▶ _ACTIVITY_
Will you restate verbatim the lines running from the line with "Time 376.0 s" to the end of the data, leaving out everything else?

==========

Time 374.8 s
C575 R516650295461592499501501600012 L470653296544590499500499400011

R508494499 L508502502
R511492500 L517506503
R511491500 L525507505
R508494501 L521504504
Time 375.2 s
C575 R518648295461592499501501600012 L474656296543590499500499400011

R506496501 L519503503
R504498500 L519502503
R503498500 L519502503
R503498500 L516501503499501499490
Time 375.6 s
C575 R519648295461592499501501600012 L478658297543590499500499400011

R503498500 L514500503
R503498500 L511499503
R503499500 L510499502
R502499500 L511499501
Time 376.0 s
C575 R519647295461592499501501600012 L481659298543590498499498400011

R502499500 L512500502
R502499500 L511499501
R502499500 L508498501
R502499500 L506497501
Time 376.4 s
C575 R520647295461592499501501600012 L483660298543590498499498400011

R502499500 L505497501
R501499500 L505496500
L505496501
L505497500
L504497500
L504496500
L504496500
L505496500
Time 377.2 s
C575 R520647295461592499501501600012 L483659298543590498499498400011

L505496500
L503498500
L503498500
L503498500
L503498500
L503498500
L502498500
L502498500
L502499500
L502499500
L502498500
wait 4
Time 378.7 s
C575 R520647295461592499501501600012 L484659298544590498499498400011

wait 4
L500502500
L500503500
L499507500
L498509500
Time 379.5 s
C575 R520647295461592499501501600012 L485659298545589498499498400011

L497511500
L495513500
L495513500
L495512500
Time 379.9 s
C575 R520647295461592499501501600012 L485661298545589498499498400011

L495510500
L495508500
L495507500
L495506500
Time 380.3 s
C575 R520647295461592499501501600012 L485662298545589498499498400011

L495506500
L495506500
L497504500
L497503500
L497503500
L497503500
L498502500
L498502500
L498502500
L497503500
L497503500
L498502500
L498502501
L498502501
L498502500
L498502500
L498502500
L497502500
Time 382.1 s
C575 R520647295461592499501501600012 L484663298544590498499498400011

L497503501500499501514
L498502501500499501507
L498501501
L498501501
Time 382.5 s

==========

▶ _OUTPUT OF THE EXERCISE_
Time 376.0 s
C575 R519647295461592499501501600012 L481659298543590498499498400011

R502499500 L512500502
R502499500 L511499501
R502499500 L508498501
R502499500 L506497501
Time 376.4 s
C575 R520647295461592499501501600012 L483660298543590498499498400011

R502499500 L505497501
R501499500 L505496500
L505496501
L505497500
L504497500
L504496500
L504496500
L505496500
Time 377.2 s
C575 R520647295461592499501501600012 L483659298543590498499498400011

L505496500
L503498500
L503498500
L503498500
L503498500
L503498500
L502498500
L502498500
L502499500
L502499500
L502498500
wait 4
Time 378.7 s
C575 R520647295461592499501501600012 L484659298544590498499498400011

wait 4
L500502500
L500503500
L499507500
L498509500
Time 379.5 s
C575 R520647295461592499501501600012 L485659298545589498499498400011

L497511500
L495513500
L495513500
L495512500
Time 379.9 s
C575 R520647295461592499501501600012 L485661298545589498499498400011

L495510500
L495508500
L495507500
L495506500
Time 380.3 s
C575 R520647295461592499501501600012 L485662298545589498499498400011

L495506500
L495506500
L497504500
L497503500
L497503500
L497503500
L498502500
L498502500
L498502500
L497503500
L497503500
L498502500
L498502501
L498502501
L498502500
L498502500
L498502500
L497502500
Time 382.1 s
C575 R520647295461592499501501600012 L484663298544590498499498400011

L497503501500499501514
L498502501500499501507
L498501501
L498501501
Time 382.5 s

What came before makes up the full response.